Il en résulte que, lorsque la désignation d’un délégué syndical s’effectue au niveau d’une personne morale regroupant en partie trois établissements distincts au sens du comité social et économique d’établissement, le seuil de 10 % fixé par le code du travail se calcule en additionnant la totalité des suffrages obtenus lors des élections au sein de ces différents établissements.

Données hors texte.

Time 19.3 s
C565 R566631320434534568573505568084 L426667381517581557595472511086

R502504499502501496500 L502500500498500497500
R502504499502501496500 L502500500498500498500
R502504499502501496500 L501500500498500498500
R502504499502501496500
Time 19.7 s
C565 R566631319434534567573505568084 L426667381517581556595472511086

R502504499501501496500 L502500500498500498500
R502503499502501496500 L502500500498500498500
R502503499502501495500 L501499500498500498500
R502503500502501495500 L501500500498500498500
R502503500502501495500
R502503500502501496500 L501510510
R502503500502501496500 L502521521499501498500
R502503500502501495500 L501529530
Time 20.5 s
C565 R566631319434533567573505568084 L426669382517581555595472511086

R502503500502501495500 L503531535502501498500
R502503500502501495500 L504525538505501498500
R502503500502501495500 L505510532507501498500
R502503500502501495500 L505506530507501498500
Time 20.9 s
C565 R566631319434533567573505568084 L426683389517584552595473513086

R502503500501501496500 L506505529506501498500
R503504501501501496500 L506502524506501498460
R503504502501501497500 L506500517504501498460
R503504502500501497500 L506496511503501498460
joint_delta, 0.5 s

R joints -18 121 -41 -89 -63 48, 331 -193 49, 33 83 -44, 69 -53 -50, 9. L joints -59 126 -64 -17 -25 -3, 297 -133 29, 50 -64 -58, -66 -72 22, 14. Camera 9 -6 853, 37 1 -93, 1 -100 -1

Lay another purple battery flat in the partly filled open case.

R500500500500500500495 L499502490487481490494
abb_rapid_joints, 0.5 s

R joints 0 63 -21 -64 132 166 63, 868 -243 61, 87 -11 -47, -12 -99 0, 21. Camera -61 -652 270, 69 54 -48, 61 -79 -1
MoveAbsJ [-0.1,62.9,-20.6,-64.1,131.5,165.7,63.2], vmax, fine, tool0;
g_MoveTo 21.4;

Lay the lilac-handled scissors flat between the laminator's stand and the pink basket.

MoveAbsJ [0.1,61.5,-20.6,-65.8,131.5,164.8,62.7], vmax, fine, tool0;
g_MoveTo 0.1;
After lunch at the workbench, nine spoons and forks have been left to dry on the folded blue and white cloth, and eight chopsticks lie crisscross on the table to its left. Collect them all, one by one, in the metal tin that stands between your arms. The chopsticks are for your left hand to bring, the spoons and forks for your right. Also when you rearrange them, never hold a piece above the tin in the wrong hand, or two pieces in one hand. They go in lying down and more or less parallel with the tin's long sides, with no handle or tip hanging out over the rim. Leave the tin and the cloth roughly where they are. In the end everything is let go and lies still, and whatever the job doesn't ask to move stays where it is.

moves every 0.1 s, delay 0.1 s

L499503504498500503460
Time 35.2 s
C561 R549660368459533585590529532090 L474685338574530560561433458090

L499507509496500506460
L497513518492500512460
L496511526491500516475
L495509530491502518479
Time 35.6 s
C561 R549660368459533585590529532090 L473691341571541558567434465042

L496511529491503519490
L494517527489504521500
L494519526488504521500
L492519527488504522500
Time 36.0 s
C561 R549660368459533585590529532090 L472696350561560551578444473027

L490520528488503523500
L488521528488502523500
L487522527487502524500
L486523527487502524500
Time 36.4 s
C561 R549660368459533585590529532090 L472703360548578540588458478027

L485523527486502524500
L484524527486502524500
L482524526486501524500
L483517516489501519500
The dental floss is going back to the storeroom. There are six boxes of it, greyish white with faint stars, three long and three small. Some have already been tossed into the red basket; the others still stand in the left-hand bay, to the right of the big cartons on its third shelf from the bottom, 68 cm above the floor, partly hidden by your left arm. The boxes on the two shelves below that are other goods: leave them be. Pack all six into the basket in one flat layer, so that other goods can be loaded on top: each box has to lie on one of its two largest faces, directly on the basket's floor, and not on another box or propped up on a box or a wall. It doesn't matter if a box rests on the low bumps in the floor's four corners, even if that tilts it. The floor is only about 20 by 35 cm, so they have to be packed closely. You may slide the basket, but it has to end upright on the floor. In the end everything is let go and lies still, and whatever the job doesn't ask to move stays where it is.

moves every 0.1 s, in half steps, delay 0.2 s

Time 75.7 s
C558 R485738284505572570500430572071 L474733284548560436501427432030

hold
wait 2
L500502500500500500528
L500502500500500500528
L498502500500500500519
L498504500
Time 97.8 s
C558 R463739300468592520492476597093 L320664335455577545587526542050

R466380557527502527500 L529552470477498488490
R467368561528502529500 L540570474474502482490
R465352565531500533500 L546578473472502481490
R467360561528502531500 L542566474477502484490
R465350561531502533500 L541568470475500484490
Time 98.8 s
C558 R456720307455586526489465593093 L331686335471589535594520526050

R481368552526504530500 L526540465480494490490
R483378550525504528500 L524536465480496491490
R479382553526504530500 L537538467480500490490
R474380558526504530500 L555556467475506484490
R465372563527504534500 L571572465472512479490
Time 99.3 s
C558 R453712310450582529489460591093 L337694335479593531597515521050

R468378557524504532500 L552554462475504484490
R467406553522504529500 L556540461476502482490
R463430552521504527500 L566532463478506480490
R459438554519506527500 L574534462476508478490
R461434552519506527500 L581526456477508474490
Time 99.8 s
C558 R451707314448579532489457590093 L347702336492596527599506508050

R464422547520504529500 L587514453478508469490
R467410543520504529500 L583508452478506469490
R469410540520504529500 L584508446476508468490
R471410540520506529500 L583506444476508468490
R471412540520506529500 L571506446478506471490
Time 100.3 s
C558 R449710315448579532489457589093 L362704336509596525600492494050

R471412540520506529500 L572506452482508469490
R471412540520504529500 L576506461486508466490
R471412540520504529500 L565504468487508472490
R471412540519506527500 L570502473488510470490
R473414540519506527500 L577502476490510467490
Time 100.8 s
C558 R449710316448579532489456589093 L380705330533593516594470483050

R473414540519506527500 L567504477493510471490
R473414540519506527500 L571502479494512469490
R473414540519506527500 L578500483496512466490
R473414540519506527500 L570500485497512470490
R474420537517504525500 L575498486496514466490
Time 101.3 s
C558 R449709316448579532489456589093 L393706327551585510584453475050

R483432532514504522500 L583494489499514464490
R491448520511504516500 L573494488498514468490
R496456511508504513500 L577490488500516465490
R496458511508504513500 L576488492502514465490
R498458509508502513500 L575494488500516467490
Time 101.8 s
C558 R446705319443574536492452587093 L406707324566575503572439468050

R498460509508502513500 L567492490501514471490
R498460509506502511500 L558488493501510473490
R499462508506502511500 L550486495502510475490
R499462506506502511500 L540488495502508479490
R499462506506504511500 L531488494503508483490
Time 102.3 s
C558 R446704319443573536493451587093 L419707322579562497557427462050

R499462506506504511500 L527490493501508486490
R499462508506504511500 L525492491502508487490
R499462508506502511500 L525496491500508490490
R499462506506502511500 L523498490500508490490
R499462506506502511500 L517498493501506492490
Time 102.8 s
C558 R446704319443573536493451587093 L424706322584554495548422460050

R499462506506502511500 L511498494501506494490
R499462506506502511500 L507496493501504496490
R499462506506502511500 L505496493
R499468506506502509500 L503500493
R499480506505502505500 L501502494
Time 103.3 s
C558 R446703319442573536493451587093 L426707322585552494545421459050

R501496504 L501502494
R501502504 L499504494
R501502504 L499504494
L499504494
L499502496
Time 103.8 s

En effet, selon une jurisprudence établie de la Cour de cassation, dans une situation similaire, il a été jugé que, sauf dispositions légales particulières, la représentativité des organisations syndicales au sein des sociétés composant une unité économique et sociale où a été institué, pour l’élection des représentants du personnel, un collège électoral unique incluant des salariés de droit privé et des fonctionnaires, doit être appréciée au regard de la totalité des suffrages exprimés par l’ensemble des électeurs composant ce collège (Avis, 2 juillet 2012, demande n° 12-00.009, Bull. 2012, Avis, n° 6 ; Soc., 26 juin 2013, pourvoi n° 12-26.308, Bull. 2013, V, n° 174).